On 23 December 1964, Brian Wilson had a breakdown on a flight from Los Angeles to Houston. The Beach Boys mastermind was with his bandmates on tour when the first obvious manifestation of his debilitating mental health struggles surfaced. The band – brothers Dennis and Carl, cousin Mike Love and childhood friend Al Jardine – hadn’t previously noticed much wrong.
“Not up until that point,” guitarist Jardine tells me over video call from the solarium at his home in Big Sur, California. “[We thought] he was just a very unusual person. He was very creative.” Wilson immediately quit touring. “It was obvious he was not happy being away from home that much,” singer and lyricist Love says separately on the phone from Myrtle Beach, South Carolina. “So as sad as it was to see him leave us, we realised it was much better for him. And it turned out better for the group, too.”
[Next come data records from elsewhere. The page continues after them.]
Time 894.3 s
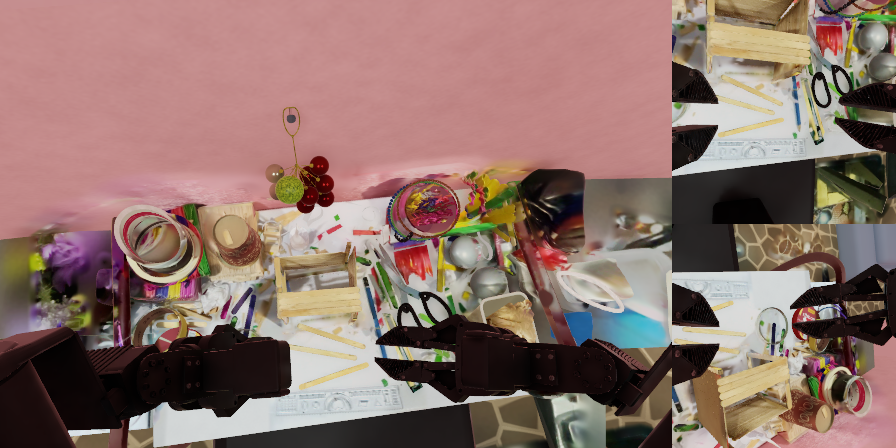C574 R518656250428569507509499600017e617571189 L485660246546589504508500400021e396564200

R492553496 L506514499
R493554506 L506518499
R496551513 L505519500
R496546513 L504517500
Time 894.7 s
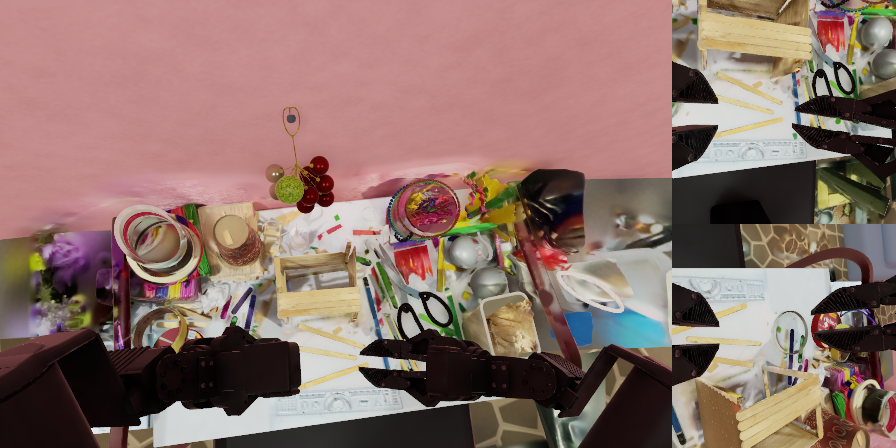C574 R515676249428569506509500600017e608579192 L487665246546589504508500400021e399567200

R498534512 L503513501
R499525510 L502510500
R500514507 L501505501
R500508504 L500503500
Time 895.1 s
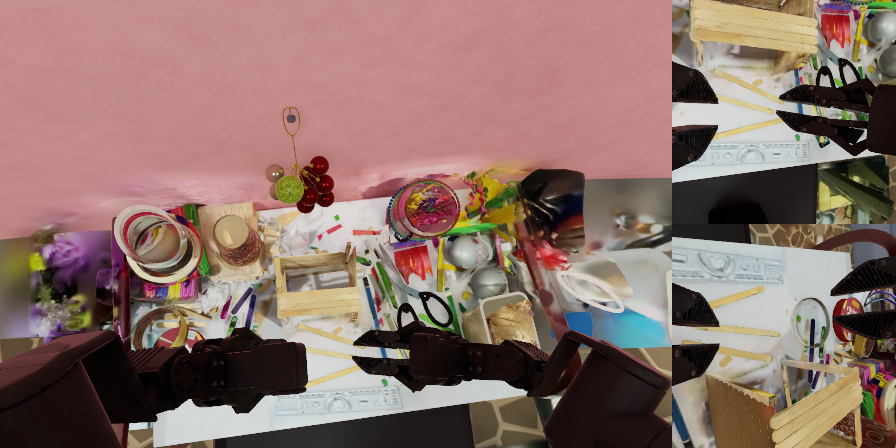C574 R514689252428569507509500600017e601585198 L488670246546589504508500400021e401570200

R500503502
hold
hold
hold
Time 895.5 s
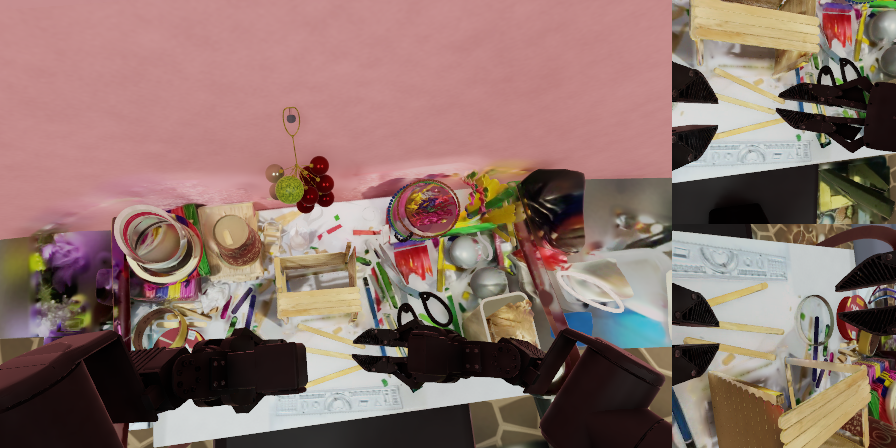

It proved to be a seismic event for Wilson, The Beach Boys and the history of pop. At just 22, Wilson retreated into the studio and set about redrawing the boundaries of what was possible within popular music. His 1966 magnum opus Pet Sounds – which turns 60 on Saturday, and is enjoying an anniversary edition, The Pet Sounds Sessions Highlights – transformed The Beach Boys’ trademark sound of 50s rock ’n’ roll surf-rock hits that captured the carefree abandon of Californian youth (“I Get Around,” “Surfin’ USA,” “Fun, Fun, Fun”) into something lavishly symphonic and devastatingly beautiful.